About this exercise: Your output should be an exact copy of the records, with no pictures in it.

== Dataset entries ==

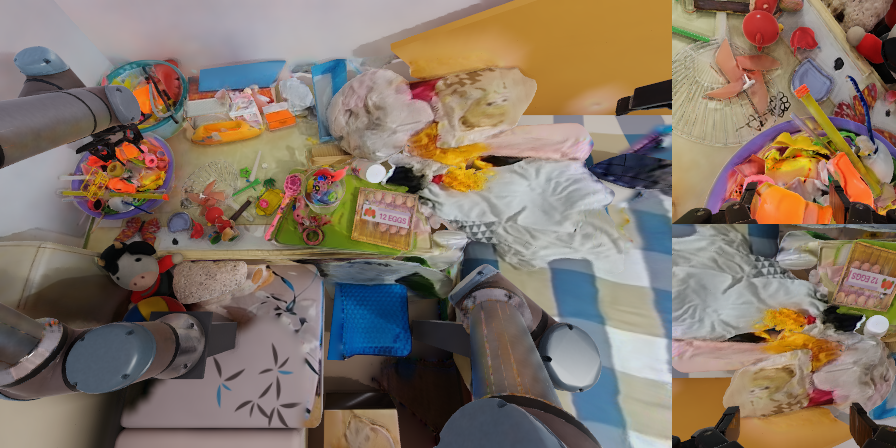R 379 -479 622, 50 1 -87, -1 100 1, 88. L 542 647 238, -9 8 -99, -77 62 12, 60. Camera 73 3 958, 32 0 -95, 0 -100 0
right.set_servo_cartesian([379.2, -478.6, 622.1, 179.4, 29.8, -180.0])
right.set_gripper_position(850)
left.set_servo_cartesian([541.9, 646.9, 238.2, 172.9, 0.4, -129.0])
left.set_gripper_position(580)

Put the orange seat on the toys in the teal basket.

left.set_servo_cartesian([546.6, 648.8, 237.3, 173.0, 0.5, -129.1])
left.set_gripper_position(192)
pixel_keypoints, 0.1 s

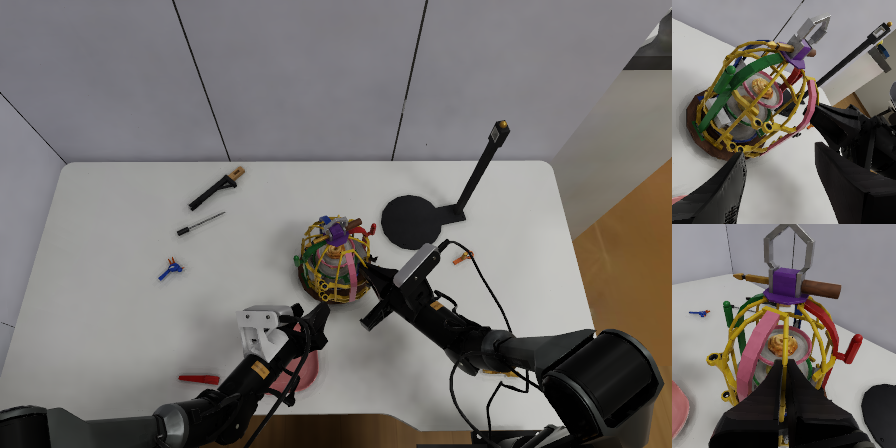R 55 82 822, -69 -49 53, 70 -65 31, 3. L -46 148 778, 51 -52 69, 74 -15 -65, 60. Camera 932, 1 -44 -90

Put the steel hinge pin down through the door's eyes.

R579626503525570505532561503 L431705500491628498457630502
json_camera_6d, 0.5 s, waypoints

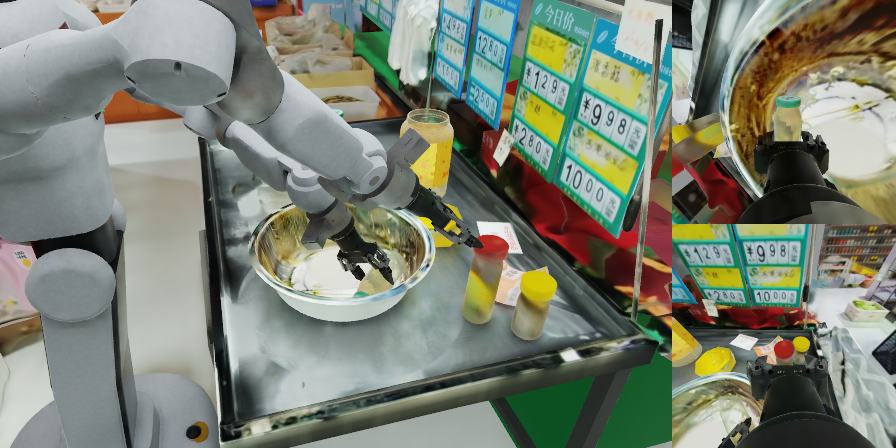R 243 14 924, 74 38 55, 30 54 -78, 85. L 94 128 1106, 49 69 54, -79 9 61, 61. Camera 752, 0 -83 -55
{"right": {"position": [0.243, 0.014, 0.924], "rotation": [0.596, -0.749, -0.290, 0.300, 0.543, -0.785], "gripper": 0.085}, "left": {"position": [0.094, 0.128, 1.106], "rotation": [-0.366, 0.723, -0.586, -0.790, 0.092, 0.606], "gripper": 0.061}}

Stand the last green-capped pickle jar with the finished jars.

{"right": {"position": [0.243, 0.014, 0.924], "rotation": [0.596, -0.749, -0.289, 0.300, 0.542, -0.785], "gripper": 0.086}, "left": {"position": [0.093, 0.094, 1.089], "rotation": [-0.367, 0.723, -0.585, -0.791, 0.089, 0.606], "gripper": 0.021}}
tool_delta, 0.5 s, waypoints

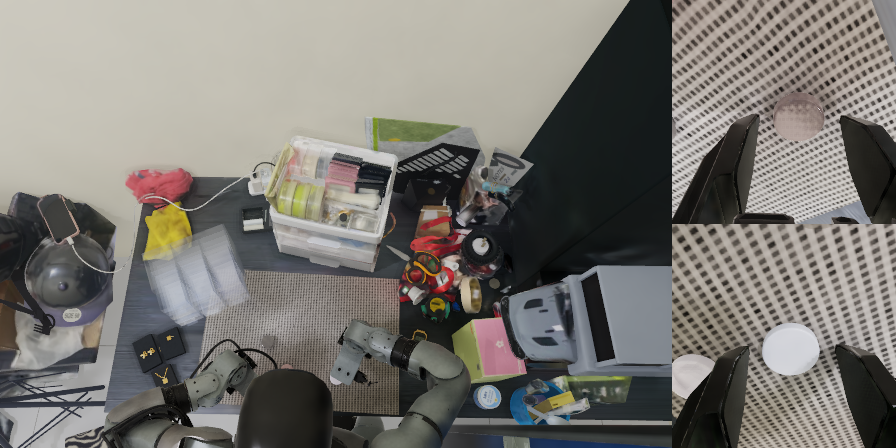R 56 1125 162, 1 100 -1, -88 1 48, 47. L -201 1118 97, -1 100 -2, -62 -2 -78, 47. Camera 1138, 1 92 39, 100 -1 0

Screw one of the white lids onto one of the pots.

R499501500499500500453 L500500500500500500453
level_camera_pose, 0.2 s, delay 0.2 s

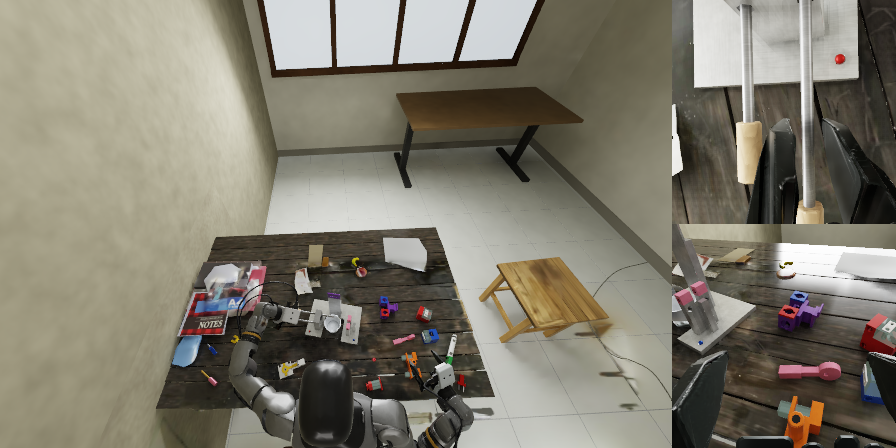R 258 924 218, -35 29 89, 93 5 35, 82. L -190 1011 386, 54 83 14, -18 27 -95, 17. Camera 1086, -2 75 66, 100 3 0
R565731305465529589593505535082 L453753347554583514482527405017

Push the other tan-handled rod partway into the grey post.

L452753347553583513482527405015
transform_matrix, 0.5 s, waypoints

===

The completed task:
R 379 -479 622, 50 1 -87, -1 100 1, 88. L 542 647 238, -9 8 -99, -77 62 12, 60. Camera 73 3 958, 32 0 -95, 0 -100 0
right.set_servo_cartesian([379.2, -478.6, 622.1, 179.4, 29.8, -180.0])
right.set_gripper_position(850)
left.set_servo_cartesian([541.9, 646.9, 238.2, 172.9, 0.4, -129.0])
left.set_gripper_position(580)

Put the orange seat on the toys in the teal basket.

left.set_servo_cartesian([546.6, 648.8, 237.3, 173.0, 0.5, -129.1])
left.set_gripper_position(192)
pixel_keypoints, 0.1 s

R 55 82 822, -69 -49 53, 70 -65 31, 3. L -46 148 778, 51 -52 69, 74 -15 -65, 60. Camera 932, 1 -44 -90

Put the steel hinge pin down through the door's eyes.

R579626503525570505532561503 L431705500491628498457630502
json_camera_6d, 0.5 s, waypoints

R 243 14 924, 74 38 55, 30 54 -78, 85. L 94 128 1106, 49 69 54, -79 9 61, 61. Camera 752, 0 -83 -55
{"right": {"position": [0.243, 0.014, 0.924], "rotation": [0.596, -0.749, -0.290, 0.300, 0.543, -0.785], "gripper": 0.085}, "left": {"position": [0.094, 0.128, 1.106], "rotation": [-0.366, 0.723, -0.586, -0.790, 0.092, 0.606], "gripper": 0.061}}

Stand the last green-capped pickle jar with the finished jars.

{"right": {"position": [0.243, 0.014, 0.924], "rotation": [0.596, -0.749, -0.289, 0.300, 0.542, -0.785], "gripper": 0.086}, "left": {"position": [0.093, 0.094, 1.089], "rotation": [-0.367, 0.723, -0.585, -0.791, 0.089, 0.606], "gripper": 0.021}}
tool_delta, 0.5 s, waypoints

R 56 1125 162, 1 100 -1, -88 1 48, 47. L -201 1118 97, -1 100 -2, -62 -2 -78, 47. Camera 1138, 1 92 39, 100 -1 0

Screw one of the white lids onto one of the pots.

R499501500499500500453 L500500500500500500453
level_camera_pose, 0.2 s, delay 0.2 s

R 258 924 218, -35 29 89, 93 5 35, 82. L -190 1011 386, 54 83 14, -18 27 -95, 17. Camera 1086, -2 75 66, 100 3 0
R565731305465529589593505535082 L453753347554583514482527405017

Push the other tan-handled rod partway into the grey post.

L452753347553583513482527405015
transform_matrix, 0.5 s, waypoints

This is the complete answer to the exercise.